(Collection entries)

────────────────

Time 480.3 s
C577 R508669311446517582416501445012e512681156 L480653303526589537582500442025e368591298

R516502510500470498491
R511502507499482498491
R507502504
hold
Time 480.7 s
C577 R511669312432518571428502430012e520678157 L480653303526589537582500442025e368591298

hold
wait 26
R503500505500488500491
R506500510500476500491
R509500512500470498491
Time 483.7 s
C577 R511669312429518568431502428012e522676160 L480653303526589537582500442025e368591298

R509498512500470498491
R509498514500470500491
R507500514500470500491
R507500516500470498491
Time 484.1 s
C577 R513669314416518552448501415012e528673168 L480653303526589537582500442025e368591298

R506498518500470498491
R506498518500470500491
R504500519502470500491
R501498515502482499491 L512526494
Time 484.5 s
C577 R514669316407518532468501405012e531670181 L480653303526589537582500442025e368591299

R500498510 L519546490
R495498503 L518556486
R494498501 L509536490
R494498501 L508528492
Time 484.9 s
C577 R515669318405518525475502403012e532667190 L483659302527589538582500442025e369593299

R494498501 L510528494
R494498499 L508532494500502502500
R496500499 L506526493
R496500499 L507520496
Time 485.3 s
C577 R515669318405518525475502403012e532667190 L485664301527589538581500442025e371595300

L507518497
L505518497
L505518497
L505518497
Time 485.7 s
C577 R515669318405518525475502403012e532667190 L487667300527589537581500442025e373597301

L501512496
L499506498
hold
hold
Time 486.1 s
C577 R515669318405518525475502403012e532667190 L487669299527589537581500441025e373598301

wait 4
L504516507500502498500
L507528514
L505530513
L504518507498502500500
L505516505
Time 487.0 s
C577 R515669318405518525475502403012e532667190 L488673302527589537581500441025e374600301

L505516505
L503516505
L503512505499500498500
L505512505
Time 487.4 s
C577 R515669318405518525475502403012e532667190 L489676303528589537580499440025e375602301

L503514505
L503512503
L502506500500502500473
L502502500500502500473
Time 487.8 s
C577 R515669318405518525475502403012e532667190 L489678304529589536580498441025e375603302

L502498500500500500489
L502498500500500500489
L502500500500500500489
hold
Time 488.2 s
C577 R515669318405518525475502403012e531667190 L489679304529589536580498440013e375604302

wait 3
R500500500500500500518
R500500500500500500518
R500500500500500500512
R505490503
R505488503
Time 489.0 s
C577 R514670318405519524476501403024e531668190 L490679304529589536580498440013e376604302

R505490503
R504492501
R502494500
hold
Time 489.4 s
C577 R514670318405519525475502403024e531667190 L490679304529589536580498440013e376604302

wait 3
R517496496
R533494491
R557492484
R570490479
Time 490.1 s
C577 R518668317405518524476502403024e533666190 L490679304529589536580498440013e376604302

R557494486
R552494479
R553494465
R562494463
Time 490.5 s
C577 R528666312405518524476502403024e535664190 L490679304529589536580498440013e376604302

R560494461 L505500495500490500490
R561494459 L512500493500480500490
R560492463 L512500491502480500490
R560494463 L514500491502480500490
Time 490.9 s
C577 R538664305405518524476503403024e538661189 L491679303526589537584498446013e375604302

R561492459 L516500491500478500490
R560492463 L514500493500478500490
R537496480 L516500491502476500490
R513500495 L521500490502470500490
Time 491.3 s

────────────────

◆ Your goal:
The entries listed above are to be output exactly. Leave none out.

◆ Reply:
Time 480.3 s
C577 R508669311446517582416501445012e512681156 L480653303526589537582500442025e368591298

R516502510500470498491
R511502507499482498491
R507502504
hold
Time 480.7 s
C577 R511669312432518571428502430012e520678157 L480653303526589537582500442025e368591298

hold
wait 26
R503500505500488500491
R506500510500476500491
R509500512500470498491
Time 483.7 s
C577 R511669312429518568431502428012e522676160 L480653303526589537582500442025e368591298

R509498512500470498491
R509498514500470500491
R507500514500470500491
R507500516500470498491
Time 484.1 s
C577 R513669314416518552448501415012e528673168 L480653303526589537582500442025e368591298

R506498518500470498491
R506498518500470500491
R504500519502470500491
R501498515502482499491 L512526494
Time 484.5 s
C577 R514669316407518532468501405012e531670181 L480653303526589537582500442025e368591299

R500498510 L519546490
R495498503 L518556486
R494498501 L509536490
R494498501 L508528492
Time 484.9 s
C577 R515669318405518525475502403012e532667190 L483659302527589538582500442025e369593299

R494498501 L510528494
R494498499 L508532494500502502500
R496500499 L506526493
R496500499 L507520496
Time 485.3 s
C577 R515669318405518525475502403012e532667190 L485664301527589538581500442025e371595300

L507518497
L505518497
L505518497
L505518497
Time 485.7 s
C577 R515669318405518525475502403012e532667190 L487667300527589537581500442025e373597301

L501512496
L499506498
hold
hold
Time 486.1 s
C577 R515669318405518525475502403012e532667190 L487669299527589537581500441025e373598301

wait 4
L504516507500502498500
L507528514
L505530513
L504518507498502500500
L505516505
Time 487.0 s
C577 R515669318405518525475502403012e532667190 L488673302527589537581500441025e374600301

L505516505
L503516505
L503512505499500498500
L505512505
Time 487.4 s
C577 R515669318405518525475502403012e532667190 L489676303528589537580499440025e375602301

L503514505
L503512503
L502506500500502500473
L502502500500502500473
Time 487.8 s
C577 R515669318405518525475502403012e532667190 L489678304529589536580498441025e375603302

L502498500500500500489
L502498500500500500489
L502500500500500500489
hold
Time 488.2 s
C577 R515669318405518525475502403012e531667190 L489679304529589536580498440013e375604302

wait 3
R500500500500500500518
R500500500500500500518
R500500500500500500512
R505490503
R505488503
Time 489.0 s
C577 R514670318405519524476501403024e531668190 L490679304529589536580498440013e376604302

R505490503
R504492501
R502494500
hold
Time 489.4 s
C577 R514670318405519525475502403024e531667190 L490679304529589536580498440013e376604302

wait 3
R517496496
R533494491
R557492484
R570490479
Time 490.1 s
C577 R518668317405518524476502403024e533666190 L490679304529589536580498440013e376604302

R557494486
R552494479
R553494465
R562494463
Time 490.5 s
C577 R528666312405518524476502403024e535664190 L490679304529589536580498440013e376604302

R560494461 L505500495500490500490
R561494459 L512500493500480500490
R560492463 L512500491502480500490
R560494463 L514500491502480500490
Time 490.9 s
C577 R538664305405518524476503403024e538661189 L491679303526589537584498446013e375604302

R561492459 L516500491500478500490
R560492463 L514500493500478500490
R537496480 L516500491502476500490
R513500495 L521500490502470500490
Time 491.3 s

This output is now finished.